Well, one of those things held true—I made dean’s list both semesters and landed the most rossome editor position ever (and I’ve already got my eyes and heart set on my next position). But neat? Single? Life of the party?

Not even.

I’m just as disorganized. I still fall asleep the moment I open a textbook. And while I’m fun to be around I’m never going to be the girl to get the party started. Instead, there have been plenty of times that I opted to stay in with a glass bottle of wine and some Hulu. And I’m okay with that. I’ve accepted that I’m a messy, semi-wallflower with narcoleptic tendencies.

And I’ve finally accepted my less-than-single status, too, which may have been harder than accepting that this co-ed isn’t the hardest of partiers.

Because while it seems almost nothing has turned out the way that I anticipated, I wouldn’t change a thing. And it took a night in Milly to make me realize that.

Saturday night ChiChi invited her nearest and dearest friends (and some randoms) to her new, gorgeous, big, old house (which is decorated exactly like her parents’ house) to properly warm it. Of course, Twin and I wouldn’t have missed it for the world.

Twin brought Chihuahua. Green Bean and the Fertilizer were there with three of his friends from Boston.

We all went out to dinner at a place called the Pickle Barrel.

Then the ladies returned to ChiChi’s to pretty ourselves over a bottle of organic champagne I brought back from Paris.

The boys returned shortly after, along with ChiChi’s 2 roommates, so we mixed a tub of hunch punch and got the party started.

More people showed up later. We danced. We mingled. We drank.
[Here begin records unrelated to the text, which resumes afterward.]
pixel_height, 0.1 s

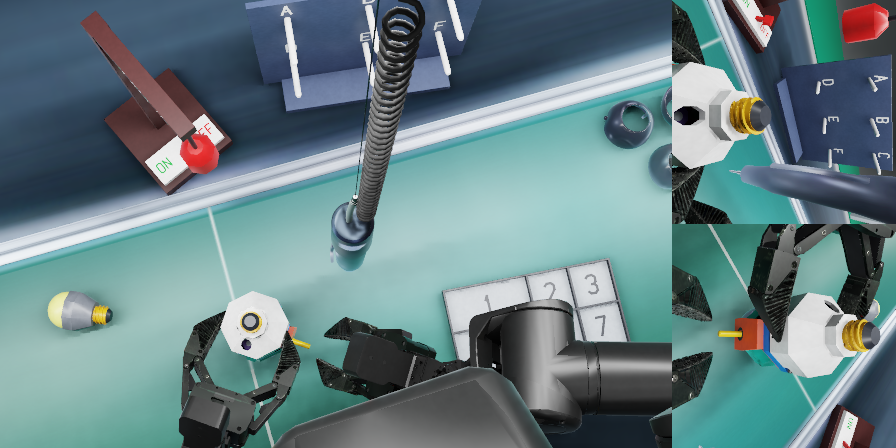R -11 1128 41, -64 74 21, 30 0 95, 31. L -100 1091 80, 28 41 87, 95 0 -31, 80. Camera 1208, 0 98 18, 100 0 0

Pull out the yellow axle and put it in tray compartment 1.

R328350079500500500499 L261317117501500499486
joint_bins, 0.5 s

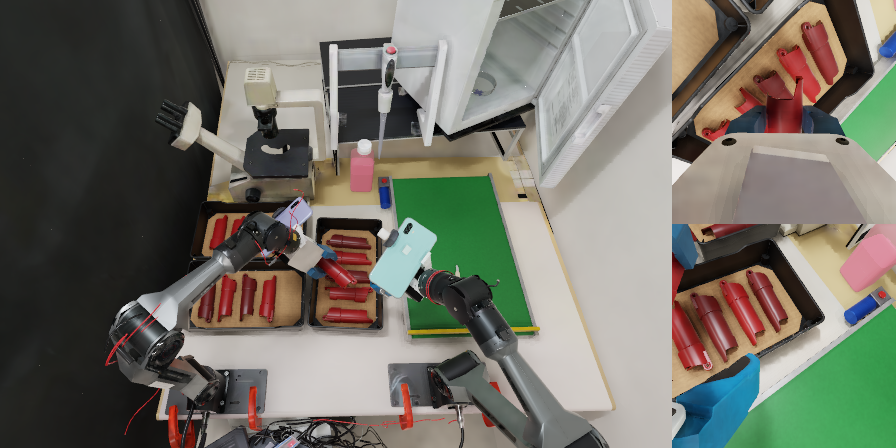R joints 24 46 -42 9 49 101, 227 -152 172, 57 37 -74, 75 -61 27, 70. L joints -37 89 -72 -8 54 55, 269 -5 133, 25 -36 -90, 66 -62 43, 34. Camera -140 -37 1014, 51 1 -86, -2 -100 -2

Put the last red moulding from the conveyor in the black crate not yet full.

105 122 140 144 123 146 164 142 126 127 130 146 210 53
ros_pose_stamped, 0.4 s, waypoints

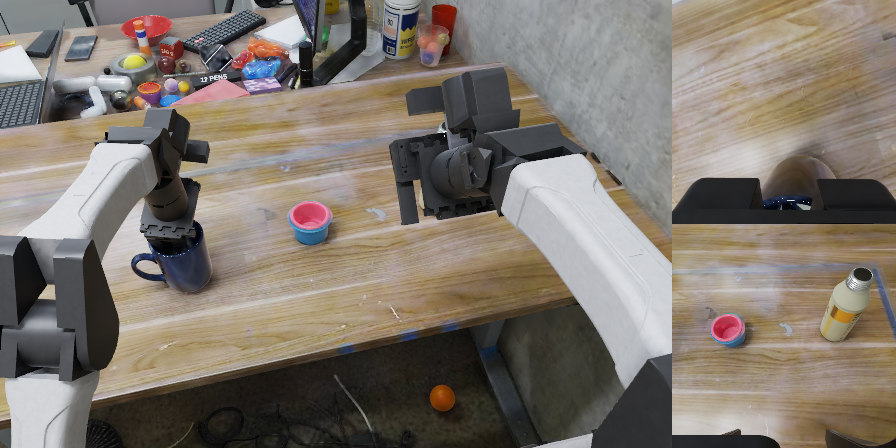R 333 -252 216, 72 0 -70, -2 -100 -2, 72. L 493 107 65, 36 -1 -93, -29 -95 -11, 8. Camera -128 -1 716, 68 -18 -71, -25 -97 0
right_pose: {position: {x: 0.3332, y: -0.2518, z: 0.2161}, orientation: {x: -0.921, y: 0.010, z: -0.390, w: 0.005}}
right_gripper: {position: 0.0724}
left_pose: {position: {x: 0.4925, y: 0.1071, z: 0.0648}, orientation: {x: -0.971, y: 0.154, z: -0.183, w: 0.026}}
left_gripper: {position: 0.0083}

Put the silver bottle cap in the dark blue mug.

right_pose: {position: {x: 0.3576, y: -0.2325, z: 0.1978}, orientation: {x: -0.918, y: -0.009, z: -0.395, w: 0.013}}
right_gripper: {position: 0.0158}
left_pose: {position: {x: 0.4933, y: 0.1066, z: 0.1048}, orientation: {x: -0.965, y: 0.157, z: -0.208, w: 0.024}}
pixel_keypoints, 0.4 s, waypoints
I started my evening talking to an ex-Marine. We talked about men missing chunks of skull and the dangers of life after deployment (at which point I mentioned something Papa, always the insurance man, told me about military motorcycle deaths). Then I spent the rest of the evening talking to one of the Boston boys about their upcoming trip to Disney world, road tripping, cooking and being a crazy vegan. The more I talked with him the more pronounced my Yankee accent became. And when it came time to go to bed I threw myself on the most uncomfortable Ikea pull-out couch. The Boston boy happened to fall there, too.

Now before you begin chanting adulterer and demanding crimson “A”s, let me make fully clear that we did nothing, all of our clothes stayed on, and that I wouldn’t have wanted it any other way.
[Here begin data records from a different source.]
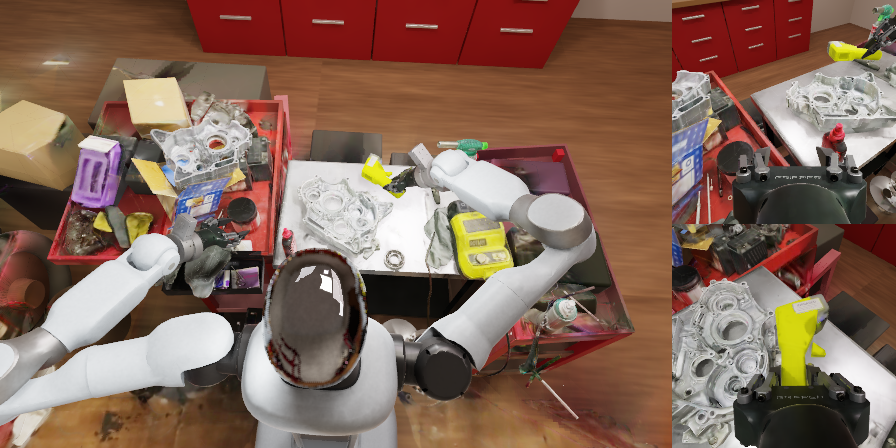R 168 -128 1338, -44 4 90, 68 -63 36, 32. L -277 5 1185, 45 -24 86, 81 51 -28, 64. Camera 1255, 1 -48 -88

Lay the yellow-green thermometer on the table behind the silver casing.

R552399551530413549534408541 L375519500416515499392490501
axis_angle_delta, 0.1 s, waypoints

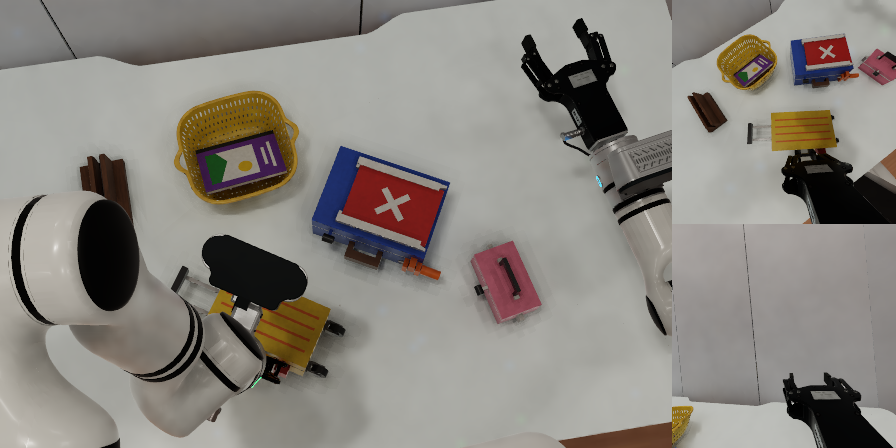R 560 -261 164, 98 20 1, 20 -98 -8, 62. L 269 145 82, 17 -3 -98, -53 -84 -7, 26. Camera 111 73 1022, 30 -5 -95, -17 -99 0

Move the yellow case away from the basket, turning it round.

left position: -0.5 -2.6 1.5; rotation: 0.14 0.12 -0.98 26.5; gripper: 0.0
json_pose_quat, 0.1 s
The next morning I woke feeling better than anticipated, downed my trademark hangover cure (warm lemon water and oatmeal), helped ChiChi clean a bit while listening to her gripe about her first 8am class the next day, then returned to the homestead.

So what did I learn from my 24 hours in Milly?

That my family and my roots are important to me. That I don’t dislike the Dirty Dirty as much as I always thought I used to. That I actually really like the Minimalist. That I really, truly and completely love food and that my current food-related ambitions are not ill-advised. And when I heard ChiChi talk about starting back to school I got a wee bit jealous. Jealous of 8am classes and papers and mounds of reading?

Yes. Because College is where I belong. College is where most of my life is now. Twin and ChiChi, and the rest of the gang, are always going to be massively important parts of my life, but College is now. And, as strange as this sounds, all the work that comes with it is just icing on the cake.

So, cheers, friends. To a good year past, and another good year to come.